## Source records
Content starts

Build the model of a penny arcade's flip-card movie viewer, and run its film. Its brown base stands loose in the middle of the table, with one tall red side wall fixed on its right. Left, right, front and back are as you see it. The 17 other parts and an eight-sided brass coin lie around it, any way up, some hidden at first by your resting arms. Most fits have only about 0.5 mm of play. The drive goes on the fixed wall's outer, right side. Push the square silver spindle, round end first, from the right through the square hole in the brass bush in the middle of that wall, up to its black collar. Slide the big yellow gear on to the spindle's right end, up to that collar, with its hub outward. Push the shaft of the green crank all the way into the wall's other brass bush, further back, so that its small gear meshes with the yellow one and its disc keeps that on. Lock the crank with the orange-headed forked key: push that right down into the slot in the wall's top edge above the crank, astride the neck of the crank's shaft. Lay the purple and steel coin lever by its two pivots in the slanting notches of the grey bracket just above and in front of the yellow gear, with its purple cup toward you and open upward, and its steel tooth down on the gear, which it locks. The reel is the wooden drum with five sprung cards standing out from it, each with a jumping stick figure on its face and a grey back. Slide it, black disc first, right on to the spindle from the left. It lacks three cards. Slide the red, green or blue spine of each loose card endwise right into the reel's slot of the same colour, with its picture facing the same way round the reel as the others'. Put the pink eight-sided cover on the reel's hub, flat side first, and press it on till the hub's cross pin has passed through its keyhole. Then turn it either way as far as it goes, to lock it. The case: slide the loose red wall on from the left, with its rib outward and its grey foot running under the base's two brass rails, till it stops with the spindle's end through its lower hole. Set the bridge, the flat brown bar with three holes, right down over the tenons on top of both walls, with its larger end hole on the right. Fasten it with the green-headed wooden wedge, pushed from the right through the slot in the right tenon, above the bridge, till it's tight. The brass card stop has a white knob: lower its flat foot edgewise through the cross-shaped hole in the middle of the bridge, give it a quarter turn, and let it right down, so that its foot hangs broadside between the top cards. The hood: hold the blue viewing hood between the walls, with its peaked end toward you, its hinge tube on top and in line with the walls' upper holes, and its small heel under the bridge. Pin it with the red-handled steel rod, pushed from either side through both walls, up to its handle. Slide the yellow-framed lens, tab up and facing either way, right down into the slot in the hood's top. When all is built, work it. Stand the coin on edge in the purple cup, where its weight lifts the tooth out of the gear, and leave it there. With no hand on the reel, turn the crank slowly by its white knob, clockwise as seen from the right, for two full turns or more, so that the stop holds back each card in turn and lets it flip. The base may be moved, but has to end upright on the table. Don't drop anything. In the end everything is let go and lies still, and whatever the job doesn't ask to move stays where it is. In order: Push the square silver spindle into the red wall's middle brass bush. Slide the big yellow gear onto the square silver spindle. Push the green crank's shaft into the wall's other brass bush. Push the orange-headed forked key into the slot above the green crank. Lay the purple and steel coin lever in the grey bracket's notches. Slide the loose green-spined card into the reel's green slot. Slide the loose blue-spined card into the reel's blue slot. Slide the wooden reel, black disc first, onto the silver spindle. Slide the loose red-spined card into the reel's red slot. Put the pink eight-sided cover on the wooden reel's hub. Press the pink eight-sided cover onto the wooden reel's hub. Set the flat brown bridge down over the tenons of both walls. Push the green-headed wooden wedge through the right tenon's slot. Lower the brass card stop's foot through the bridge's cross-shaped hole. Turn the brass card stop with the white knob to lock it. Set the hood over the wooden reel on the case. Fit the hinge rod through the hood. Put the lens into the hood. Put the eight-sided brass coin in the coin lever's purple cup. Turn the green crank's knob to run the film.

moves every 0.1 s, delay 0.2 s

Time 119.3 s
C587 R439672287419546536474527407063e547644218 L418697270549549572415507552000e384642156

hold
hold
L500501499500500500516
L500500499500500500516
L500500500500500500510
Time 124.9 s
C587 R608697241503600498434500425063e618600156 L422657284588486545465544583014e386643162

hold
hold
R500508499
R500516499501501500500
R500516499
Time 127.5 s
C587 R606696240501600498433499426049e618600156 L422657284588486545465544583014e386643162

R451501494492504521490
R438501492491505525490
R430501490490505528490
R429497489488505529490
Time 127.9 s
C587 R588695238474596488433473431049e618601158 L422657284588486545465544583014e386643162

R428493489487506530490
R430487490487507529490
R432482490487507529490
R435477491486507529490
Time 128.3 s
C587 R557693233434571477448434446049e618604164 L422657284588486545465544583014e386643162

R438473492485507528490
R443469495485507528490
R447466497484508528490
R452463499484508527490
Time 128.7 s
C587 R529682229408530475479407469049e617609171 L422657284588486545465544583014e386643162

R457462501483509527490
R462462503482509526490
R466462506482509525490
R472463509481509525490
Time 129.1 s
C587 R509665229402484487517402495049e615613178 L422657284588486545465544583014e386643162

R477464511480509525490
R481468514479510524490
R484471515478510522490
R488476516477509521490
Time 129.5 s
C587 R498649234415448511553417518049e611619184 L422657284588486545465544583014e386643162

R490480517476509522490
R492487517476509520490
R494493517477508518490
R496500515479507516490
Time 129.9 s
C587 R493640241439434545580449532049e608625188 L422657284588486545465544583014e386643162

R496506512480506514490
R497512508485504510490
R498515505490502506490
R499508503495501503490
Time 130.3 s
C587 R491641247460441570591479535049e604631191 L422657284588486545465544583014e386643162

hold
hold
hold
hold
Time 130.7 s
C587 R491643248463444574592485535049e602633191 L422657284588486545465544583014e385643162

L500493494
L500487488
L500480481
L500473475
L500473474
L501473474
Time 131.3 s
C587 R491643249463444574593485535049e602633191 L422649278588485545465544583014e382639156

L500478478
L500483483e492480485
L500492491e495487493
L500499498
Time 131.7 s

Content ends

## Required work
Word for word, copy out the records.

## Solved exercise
Build the model of a penny arcade's flip-card movie viewer, and run its film. Its brown base stands loose in the middle of the table, with one tall red side wall fixed on its right. Left, right, front and back are as you see it. The 17 other parts and an eight-sided brass coin lie around it, any way up, some hidden at first by your resting arms. Most fits have only about 0.5 mm of play. The drive goes on the fixed wall's outer, right side. Push the square silver spindle, round end first, from the right through the square hole in the brass bush in the middle of that wall, up to its black collar. Slide the big yellow gear on to the spindle's right end, up to that collar, with its hub outward. Push the shaft of the green crank all the way into the wall's other brass bush, further back, so that its small gear meshes with the yellow one and its disc keeps that on. Lock the crank with the orange-headed forked key: push that right down into the slot in the wall's top edge above the crank, astride the neck of the crank's shaft. Lay the purple and steel coin lever by its two pivots in the slanting notches of the grey bracket just above and in front of the yellow gear, with its purple cup toward you and open upward, and its steel tooth down on the gear, which it locks. The reel is the wooden drum with five sprung cards standing out from it, each with a jumping stick figure on its face and a grey back. Slide it, black disc first, right on to the spindle from the left. It lacks three cards. Slide the red, green or blue spine of each loose card endwise right into the reel's slot of the same colour, with its picture facing the same way round the reel as the others'. Put the pink eight-sided cover on the reel's hub, flat side first, and press it on till the hub's cross pin has passed through its keyhole. Then turn it either way as far as it goes, to lock it. The case: slide the loose red wall on from the left, with its rib outward and its grey foot running under the base's two brass rails, till it stops with the spindle's end through its lower hole. Set the bridge, the flat brown bar with three holes, right down over the tenons on top of both walls, with its larger end hole on the right. Fasten it with the green-headed wooden wedge, pushed from the right through the slot in the right tenon, above the bridge, till it's tight. The brass card stop has a white knob: lower its flat foot edgewise through the cross-shaped hole in the middle of the bridge, give it a quarter turn, and let it right down, so that its foot hangs broadside between the top cards. The hood: hold the blue viewing hood between the walls, with its peaked end toward you, its hinge tube on top and in line with the walls' upper holes, and its small heel under the bridge. Pin it with the red-handled steel rod, pushed from either side through both walls, up to its handle. Slide the yellow-framed lens, tab up and facing either way, right down into the slot in the hood's top. When all is built, work it. Stand the coin on edge in the purple cup, where its weight lifts the tooth out of the gear, and leave it there. With no hand on the reel, turn the crank slowly by its white knob, clockwise as seen from the right, for two full turns or more, so that the stop holds back each card in turn and lets it flip. The base may be moved, but has to end upright on the table. Don't drop anything. In the end everything is let go and lies still, and whatever the job doesn't ask to move stays where it is. In order: Push the square silver spindle into the red wall's middle brass bush. Slide the big yellow gear onto the square silver spindle. Push the green crank's shaft into the wall's other brass bush. Push the orange-headed forked key into the slot above the green crank. Lay the purple and steel coin lever in the grey bracket's notches. Slide the loose green-spined card into the reel's green slot. Slide the loose blue-spined card into the reel's blue slot. Slide the wooden reel, black disc first, onto the silver spindle. Slide the loose red-spined card into the reel's red slot. Put the pink eight-sided cover on the wooden reel's hub. Press the pink eight-sided cover onto the wooden reel's hub. Set the flat brown bridge down over the tenons of both walls. Push the green-headed wooden wedge through the right tenon's slot. Lower the brass card stop's foot through the bridge's cross-shaped hole. Turn the brass card stop with the white knob to lock it. Set the hood over the wooden reel on the case. Fit the hinge rod through the hood. Put the lens into the hood. Put the eight-sided brass coin in the coin lever's purple cup. Turn the green crank's knob to run the film.

moves every 0.1 s, delay 0.2 s

Time 119.3 s
C587 R439672287419546536474527407063e547644218 L418697270549549572415507552000e384642156

hold
hold
L500501499500500500516
L500500499500500500516
L500500500500500500510
Time 124.9 s
C587 R608697241503600498434500425063e618600156 L422657284588486545465544583014e386643162

hold
hold
R500508499
R500516499501501500500
R500516499
Time 127.5 s
C587 R606696240501600498433499426049e618600156 L422657284588486545465544583014e386643162

R451501494492504521490
R438501492491505525490
R430501490490505528490
R429497489488505529490
Time 127.9 s
C587 R588695238474596488433473431049e618601158 L422657284588486545465544583014e386643162

R428493489487506530490
R430487490487507529490
R432482490487507529490
R435477491486507529490
Time 128.3 s
C587 R557693233434571477448434446049e618604164 L422657284588486545465544583014e386643162

R438473492485507528490
R443469495485507528490
R447466497484508528490
R452463499484508527490
Time 128.7 s
C587 R529682229408530475479407469049e617609171 L422657284588486545465544583014e386643162

R457462501483509527490
R462462503482509526490
R466462506482509525490
R472463509481509525490
Time 129.1 s
C587 R509665229402484487517402495049e615613178 L422657284588486545465544583014e386643162

R477464511480509525490
R481468514479510524490
R484471515478510522490
R488476516477509521490
Time 129.5 s
C587 R498649234415448511553417518049e611619184 L422657284588486545465544583014e386643162

R490480517476509522490
R492487517476509520490
R494493517477508518490
R496500515479507516490
Time 129.9 s
C587 R493640241439434545580449532049e608625188 L422657284588486545465544583014e386643162

R496506512480506514490
R497512508485504510490
R498515505490502506490
R499508503495501503490
Time 130.3 s
C587 R491641247460441570591479535049e604631191 L422657284588486545465544583014e386643162

hold
hold
hold
hold
Time 130.7 s
C587 R491643248463444574592485535049e602633191 L422657284588486545465544583014e385643162

L500493494
L500487488
L500480481
L500473475
L500473474
L501473474
Time 131.3 s
C587 R491643249463444574593485535049e602633191 L422649278588485545465544583014e382639156

L500478478
L500483483e492480485
L500492491e495487493
L500499498
Time 131.7 s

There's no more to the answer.